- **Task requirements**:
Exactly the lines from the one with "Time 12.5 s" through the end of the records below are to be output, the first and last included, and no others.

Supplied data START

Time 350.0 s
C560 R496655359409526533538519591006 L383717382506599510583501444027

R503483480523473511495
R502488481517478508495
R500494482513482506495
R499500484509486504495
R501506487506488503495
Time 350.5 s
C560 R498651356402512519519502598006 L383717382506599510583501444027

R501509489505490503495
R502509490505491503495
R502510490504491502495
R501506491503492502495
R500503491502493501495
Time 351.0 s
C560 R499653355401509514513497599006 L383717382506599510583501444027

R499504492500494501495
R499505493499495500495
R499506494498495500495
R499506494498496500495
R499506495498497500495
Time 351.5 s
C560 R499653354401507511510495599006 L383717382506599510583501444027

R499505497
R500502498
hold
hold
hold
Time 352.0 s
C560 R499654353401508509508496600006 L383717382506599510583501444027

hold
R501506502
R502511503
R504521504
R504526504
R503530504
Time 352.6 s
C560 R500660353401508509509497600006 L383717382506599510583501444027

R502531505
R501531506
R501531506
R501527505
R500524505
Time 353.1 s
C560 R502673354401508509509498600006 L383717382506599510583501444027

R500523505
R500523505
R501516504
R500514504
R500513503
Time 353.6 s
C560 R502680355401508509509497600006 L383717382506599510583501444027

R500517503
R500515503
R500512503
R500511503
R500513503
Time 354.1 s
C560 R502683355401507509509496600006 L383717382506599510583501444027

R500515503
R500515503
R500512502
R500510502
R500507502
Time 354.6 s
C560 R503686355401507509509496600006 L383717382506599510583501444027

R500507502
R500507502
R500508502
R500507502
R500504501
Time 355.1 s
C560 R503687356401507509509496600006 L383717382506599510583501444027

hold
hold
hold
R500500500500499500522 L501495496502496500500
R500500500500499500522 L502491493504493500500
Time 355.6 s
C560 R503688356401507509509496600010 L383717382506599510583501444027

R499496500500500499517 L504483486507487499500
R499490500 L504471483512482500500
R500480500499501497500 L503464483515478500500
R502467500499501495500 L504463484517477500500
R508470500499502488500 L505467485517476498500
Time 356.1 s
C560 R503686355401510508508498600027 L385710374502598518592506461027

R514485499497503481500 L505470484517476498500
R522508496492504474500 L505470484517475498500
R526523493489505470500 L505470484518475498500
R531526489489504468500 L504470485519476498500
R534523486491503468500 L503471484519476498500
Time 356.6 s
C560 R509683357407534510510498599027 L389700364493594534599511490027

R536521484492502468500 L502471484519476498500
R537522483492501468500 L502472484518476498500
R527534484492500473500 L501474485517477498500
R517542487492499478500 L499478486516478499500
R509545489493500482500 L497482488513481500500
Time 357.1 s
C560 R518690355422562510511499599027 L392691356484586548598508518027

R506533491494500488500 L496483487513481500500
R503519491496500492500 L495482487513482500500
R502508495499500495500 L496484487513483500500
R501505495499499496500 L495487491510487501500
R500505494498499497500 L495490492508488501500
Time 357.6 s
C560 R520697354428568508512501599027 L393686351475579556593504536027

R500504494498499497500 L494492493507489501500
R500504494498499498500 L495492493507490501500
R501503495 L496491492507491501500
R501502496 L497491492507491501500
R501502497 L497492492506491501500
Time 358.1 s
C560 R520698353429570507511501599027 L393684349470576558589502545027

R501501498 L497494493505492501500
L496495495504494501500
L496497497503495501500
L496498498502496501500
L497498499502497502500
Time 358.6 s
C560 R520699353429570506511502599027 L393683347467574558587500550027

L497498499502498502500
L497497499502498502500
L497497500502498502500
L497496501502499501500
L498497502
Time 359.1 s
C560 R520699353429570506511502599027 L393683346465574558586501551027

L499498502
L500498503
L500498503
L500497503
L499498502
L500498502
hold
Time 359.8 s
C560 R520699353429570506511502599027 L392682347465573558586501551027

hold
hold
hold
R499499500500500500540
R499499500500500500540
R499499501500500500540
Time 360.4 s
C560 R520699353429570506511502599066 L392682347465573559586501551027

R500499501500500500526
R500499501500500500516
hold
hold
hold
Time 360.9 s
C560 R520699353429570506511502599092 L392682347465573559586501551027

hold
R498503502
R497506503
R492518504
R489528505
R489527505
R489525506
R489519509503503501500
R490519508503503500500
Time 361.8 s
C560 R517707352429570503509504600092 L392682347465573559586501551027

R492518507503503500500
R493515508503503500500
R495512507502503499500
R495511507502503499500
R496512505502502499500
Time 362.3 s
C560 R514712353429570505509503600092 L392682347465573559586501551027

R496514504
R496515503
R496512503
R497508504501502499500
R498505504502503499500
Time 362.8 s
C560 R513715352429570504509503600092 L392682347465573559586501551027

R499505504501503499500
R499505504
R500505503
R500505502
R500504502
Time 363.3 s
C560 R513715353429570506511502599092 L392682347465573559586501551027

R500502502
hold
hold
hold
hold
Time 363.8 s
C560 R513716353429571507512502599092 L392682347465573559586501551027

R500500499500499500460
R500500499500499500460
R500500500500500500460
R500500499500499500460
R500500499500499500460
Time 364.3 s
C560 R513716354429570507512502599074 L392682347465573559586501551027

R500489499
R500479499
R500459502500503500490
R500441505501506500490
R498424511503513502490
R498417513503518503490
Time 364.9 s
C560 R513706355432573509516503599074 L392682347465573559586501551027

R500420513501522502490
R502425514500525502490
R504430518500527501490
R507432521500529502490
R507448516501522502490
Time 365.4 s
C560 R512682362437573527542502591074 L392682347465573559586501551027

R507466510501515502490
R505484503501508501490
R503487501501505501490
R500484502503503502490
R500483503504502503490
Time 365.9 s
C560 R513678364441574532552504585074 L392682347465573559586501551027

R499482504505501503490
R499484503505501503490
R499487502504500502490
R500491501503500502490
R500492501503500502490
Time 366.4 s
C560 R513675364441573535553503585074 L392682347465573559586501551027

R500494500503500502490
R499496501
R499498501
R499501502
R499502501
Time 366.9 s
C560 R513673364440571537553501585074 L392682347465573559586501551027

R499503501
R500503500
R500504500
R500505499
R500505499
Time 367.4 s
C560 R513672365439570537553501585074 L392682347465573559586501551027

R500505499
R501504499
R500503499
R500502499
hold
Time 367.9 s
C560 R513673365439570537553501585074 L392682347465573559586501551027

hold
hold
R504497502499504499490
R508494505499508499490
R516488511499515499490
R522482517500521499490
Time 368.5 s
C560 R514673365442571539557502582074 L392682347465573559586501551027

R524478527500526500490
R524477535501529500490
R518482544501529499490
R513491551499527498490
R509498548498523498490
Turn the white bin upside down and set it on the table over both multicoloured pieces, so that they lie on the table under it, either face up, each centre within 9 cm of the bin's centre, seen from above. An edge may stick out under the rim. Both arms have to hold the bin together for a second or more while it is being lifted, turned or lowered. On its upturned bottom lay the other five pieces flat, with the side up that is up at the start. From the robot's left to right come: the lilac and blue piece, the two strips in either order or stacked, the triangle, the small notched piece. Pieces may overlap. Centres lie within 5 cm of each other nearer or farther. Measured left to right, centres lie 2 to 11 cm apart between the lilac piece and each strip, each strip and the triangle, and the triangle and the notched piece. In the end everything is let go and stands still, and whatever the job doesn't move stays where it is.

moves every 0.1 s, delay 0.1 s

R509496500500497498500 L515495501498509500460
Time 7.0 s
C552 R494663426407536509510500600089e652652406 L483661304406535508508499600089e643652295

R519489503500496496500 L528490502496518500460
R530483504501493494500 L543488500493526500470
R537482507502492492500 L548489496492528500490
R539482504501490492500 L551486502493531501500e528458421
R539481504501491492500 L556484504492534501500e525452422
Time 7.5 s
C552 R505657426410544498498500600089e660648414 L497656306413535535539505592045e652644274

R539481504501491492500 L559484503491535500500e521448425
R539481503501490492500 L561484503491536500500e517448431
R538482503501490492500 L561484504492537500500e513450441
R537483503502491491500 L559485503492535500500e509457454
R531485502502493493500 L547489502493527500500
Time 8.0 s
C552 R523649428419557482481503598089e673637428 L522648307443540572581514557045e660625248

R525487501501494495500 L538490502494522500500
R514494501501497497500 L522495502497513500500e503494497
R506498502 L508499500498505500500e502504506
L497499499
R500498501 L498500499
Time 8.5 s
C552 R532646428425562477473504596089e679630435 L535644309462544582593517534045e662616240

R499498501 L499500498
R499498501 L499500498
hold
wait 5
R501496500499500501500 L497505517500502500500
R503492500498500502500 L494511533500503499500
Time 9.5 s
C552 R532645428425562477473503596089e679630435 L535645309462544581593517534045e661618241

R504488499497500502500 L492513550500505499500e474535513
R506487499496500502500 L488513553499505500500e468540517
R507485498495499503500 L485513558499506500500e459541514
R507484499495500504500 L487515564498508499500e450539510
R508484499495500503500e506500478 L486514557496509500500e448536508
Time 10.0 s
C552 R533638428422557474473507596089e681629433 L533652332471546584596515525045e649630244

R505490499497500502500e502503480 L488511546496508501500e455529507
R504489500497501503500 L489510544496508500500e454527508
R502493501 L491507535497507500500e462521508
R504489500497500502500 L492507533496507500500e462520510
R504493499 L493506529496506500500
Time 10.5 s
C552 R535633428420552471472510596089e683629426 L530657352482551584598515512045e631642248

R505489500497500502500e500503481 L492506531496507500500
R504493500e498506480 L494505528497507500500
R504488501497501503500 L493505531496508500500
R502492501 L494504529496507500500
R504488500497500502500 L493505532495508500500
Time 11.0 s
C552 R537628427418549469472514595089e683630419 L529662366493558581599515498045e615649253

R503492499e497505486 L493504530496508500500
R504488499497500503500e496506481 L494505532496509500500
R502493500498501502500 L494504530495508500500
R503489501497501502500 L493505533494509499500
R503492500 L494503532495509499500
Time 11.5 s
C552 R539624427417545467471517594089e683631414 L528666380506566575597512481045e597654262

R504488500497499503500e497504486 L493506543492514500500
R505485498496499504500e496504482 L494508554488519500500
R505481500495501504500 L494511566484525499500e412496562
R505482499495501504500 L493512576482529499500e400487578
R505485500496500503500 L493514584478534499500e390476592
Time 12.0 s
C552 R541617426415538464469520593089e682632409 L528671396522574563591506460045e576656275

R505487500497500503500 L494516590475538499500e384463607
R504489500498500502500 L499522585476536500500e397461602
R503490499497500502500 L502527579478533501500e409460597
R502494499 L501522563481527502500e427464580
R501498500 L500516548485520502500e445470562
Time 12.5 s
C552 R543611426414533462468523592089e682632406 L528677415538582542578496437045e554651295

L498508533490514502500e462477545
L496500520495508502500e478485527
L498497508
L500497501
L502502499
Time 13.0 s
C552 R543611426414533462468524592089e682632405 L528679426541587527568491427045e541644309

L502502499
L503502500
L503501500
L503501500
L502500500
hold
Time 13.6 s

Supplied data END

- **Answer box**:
Time 12.5 s
C552 R543611426414533462468523592089e682632406 L528677415538582542578496437045e554651295

L498508533490514502500e462477545
L496500520495508502500e478485527
L498497508
L500497501
L502502499
Time 13.0 s
C552 R543611426414533462468524592089e682632405 L528679426541587527568491427045e541644309

L502502499
L503502500
L503501500
L503501500
L502500500
hold
Time 13.6 s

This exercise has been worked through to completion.